When irradiating the light emitted from the light source 21 to the VA liquid crystal cell 23, the size of the irradiation spot is not limited. It is not necessary to adjust to a narrow spot that contains only one domain.

The polarizer 22 has its polarization direction set such that an electric field of light creates a polarized light (p polarized light) which vibrates in parallel with respect to the incident surface (surface including the traveling direction of the light and the normal line y of the liquid crystal cell). Since the polarizer direction is set in the direction perpendicular to the plane including the traveling direction of light and the normal line y of the liquid crystal cell, the analyzer 24 is placed in the state of the so-called "cross nicol". The passing light can be detected.

The polarizer 22 and the analyzer 24 are fixed to one frame, and the incident angle (theta) to the VA liquid crystal cell 23 can be changed by rotating this frame by a motor. The data of the rotation angle of the motor is input to the data processing apparatus 27 together with the output signal of the detector 26.

In addition, in order to change the incident angle (theta) to VA liquid crystal cell 23, you may employ | adopt the mechanism which fixes a frame and inclines the sample mounting table which mounts VA liquid crystal cell 23. As shown in FIG.

It is a figure which shows the modification of a measuring apparatus. This measuring apparatus differs from the apparatus of FIG. 1 in that the polarizer 22 has a polarization (s) in which an electric field of light vibrates perpendicularly to the incident surface (surface including the traveling direction of the light and the normal line y of the liquid crystal cell). Polarization direction is set to create polarization. Since the polarizer direction is set in the direction perpendicular | vertical to the polarizer 22, the analyzer 24 can detect the light which passed the analyzer 24 in the state of what is called "cross nicol".

Measurement principle

FIG. 3 is a plan view showing the tilt direction in the pixel at the time of voltage-off in the liquid crystal cell of the multi-domain vertical alignment (MVA) mode. FIG.

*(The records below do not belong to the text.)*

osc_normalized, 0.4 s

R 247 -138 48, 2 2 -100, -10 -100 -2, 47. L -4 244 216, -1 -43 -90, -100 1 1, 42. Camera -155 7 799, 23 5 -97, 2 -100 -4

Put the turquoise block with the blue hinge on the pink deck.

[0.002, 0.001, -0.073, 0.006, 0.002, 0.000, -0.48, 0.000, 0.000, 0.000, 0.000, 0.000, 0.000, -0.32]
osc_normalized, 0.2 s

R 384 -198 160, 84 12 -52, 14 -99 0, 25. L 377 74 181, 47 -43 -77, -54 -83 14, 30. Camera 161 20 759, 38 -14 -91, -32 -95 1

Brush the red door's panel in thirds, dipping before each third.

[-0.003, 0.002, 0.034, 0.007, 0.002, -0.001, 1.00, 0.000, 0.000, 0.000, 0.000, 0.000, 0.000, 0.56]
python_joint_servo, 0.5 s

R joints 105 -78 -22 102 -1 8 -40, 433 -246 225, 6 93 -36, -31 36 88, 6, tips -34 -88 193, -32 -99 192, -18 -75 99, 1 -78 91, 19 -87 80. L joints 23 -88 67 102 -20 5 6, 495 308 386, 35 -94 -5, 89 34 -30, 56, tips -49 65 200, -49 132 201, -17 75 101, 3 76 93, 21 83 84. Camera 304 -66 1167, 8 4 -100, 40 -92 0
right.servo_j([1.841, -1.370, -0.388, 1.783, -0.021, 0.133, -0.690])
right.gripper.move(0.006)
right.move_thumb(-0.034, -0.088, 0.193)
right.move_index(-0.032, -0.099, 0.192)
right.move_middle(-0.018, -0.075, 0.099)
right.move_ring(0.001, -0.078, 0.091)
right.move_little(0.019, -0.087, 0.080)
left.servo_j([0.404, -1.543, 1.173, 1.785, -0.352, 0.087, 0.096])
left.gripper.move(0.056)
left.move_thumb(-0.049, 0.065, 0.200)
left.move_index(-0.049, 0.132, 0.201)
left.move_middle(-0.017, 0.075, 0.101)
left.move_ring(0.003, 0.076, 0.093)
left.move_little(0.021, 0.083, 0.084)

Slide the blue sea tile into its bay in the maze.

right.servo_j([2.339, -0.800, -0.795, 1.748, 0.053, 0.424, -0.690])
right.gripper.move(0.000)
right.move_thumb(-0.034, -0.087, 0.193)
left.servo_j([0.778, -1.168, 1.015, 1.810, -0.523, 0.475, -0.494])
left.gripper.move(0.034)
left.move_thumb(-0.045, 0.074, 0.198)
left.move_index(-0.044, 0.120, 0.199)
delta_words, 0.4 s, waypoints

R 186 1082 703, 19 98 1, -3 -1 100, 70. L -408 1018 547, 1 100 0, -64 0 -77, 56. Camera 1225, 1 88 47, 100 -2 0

The rectangular frame represents one pixel P, which is divided into four domains D1 to D4. When the angle is defined here, the upper direction is set to 0 degrees and the clockwise direction is set to 90 degrees, 180 degrees, and 270 degrees. Of the four domains D1 to D4, the upper right domain D1 is 0 to 90 degrees, the lower right domain D2 is 90 to 180 degrees, and the lower left domain D3 is 180 to 270 degrees. It is assumed that the domain D4 in the region, the upper left, is in the region of 270 to 360 degrees (0 degrees).

The liquid crystal molecules a1 pretilted in the direction of the upper right 45 degrees are aligned to the right upper domain D1, and the liquid crystal molecules a2 pretilted in the direction of the lower right 135 degrees are aligned to the right lower domain, and the left side is aligned. The liquid crystal molecules a3 pretilted in the direction of the lower left 225 degrees are aligned in the lower domain, and the liquid crystal molecules a4 pretilted in the direction of the upper left 315 degrees are aligned in the left upper domain. Thus, the orientation of liquid crystal molecules is inclined in four directions for each domain.

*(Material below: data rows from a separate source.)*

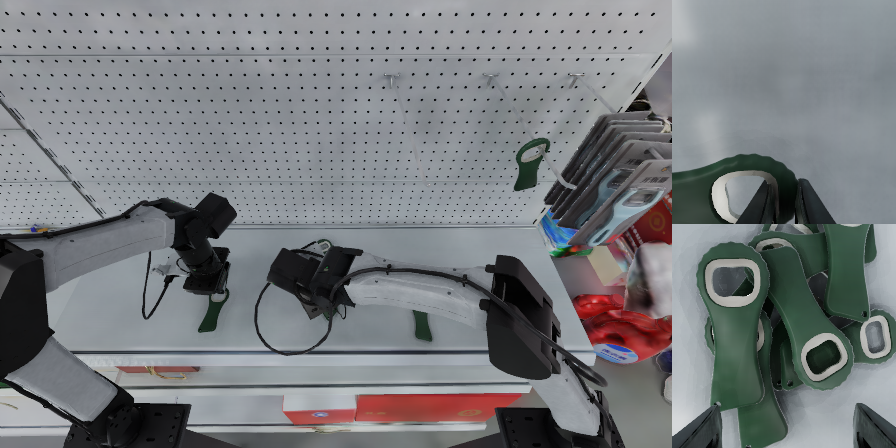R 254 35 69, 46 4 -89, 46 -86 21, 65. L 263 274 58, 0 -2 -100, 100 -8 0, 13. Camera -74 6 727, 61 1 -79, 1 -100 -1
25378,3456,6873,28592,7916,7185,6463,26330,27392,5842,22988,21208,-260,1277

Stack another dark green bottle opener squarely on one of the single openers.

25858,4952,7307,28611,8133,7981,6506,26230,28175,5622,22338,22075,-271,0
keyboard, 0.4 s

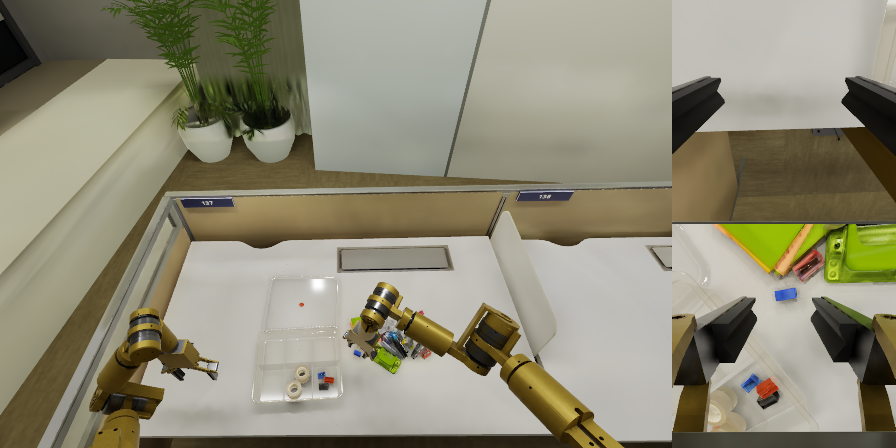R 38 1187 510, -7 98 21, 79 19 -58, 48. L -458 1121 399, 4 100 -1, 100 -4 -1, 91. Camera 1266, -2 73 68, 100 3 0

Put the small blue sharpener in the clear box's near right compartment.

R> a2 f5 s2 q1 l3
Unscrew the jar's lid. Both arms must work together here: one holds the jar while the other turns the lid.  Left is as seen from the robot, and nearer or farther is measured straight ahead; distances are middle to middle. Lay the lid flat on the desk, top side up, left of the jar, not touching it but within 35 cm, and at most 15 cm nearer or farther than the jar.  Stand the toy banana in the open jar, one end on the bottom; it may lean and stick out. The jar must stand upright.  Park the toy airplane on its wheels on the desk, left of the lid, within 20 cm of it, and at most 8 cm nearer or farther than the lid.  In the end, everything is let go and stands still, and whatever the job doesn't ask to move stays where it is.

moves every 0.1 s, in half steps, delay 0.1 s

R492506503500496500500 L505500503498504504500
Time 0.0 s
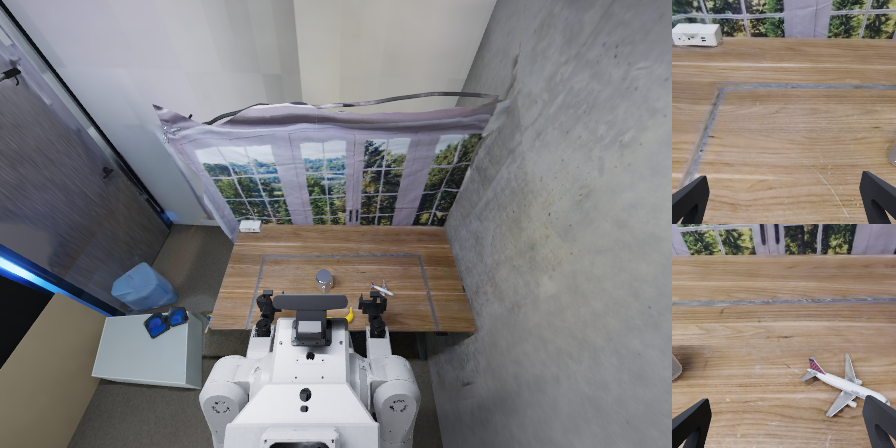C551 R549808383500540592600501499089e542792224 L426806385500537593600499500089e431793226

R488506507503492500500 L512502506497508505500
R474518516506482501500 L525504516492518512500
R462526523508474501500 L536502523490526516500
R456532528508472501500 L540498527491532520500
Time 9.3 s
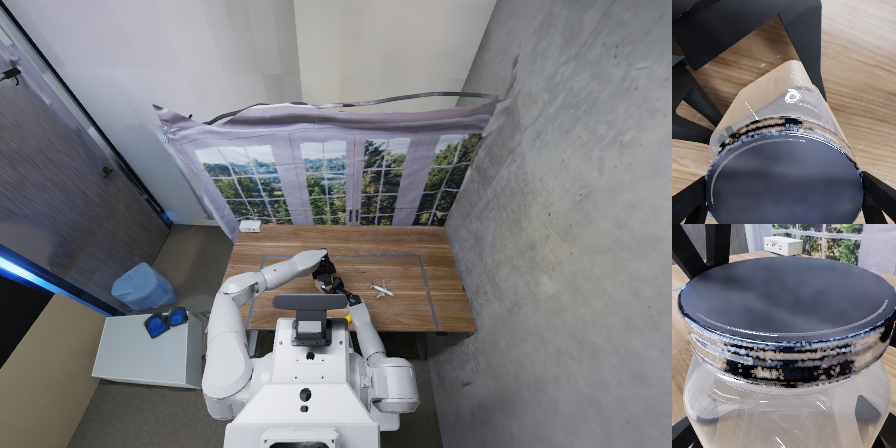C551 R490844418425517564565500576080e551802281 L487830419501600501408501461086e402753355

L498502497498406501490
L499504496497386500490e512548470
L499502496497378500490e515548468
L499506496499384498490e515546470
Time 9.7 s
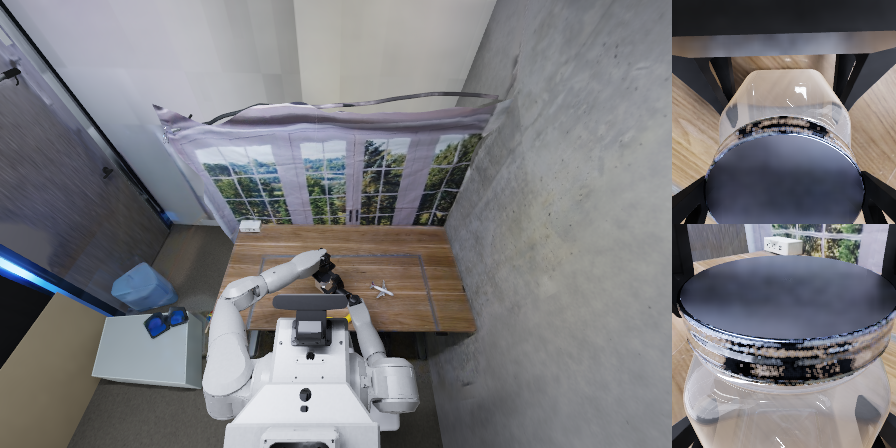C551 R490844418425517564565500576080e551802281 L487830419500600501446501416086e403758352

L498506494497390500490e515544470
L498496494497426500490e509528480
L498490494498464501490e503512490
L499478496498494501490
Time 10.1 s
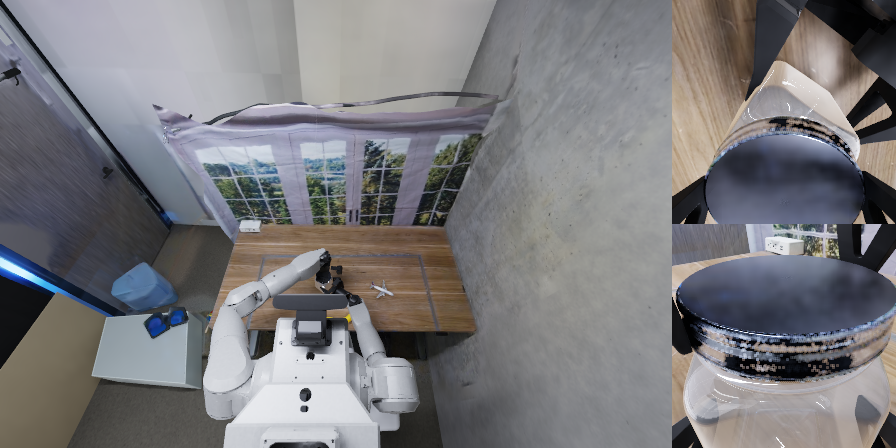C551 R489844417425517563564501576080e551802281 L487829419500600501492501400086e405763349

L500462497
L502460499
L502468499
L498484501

In the example of FIG. 3, the liquid crystal is tilted in four directions at intervals of 90 degrees, but the optical axis of the optical system is inclined in one of these directions. This inclined optical axis is called "optical axis B." Specifically, light is irradiated toward the direction of 135 degrees below right from the direction of 315 degrees left upper. Then, the direction of the apparent liquid crystal molecules a1 to a4 as seen from the optical axis B becomes as shown in FIG. 4.

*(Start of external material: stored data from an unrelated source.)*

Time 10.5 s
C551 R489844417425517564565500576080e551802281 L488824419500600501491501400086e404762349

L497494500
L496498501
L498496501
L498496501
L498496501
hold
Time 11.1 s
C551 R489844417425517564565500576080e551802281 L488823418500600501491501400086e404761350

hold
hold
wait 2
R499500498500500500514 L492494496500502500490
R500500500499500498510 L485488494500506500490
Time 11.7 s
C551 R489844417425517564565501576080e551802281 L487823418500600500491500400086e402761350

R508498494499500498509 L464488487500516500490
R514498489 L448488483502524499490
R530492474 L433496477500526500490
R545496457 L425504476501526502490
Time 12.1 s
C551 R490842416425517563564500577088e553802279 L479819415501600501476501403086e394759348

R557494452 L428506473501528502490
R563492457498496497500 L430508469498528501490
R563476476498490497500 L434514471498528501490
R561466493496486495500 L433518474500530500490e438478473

In FIG. 4, liquid crystal molecules are filled between the upper and lower glass substrates 11 and 12 in the liquid crystal cell. The normal direction perpendicular to the surfaces of the glass substrates 11 and 12 is y and the direction perpendicular to the optical axis B and parallel to the surfaces of the glass substrates 11 and 12 is x. Liquid crystal molecules are oriented in the directions corresponding to the four pretilt directions. The liquid crystal molecules a1 appear to be inclined to the left in the x-y plane when viewed from the optical axis B. FIG. The liquid crystal molecules a3 appear to be inclined to the right in the x-y plane when viewed from the optical axis B. FIG. The liquid crystal molecules a2 and a4 look as if they are not inclined when viewed from the optical axis B. FIG.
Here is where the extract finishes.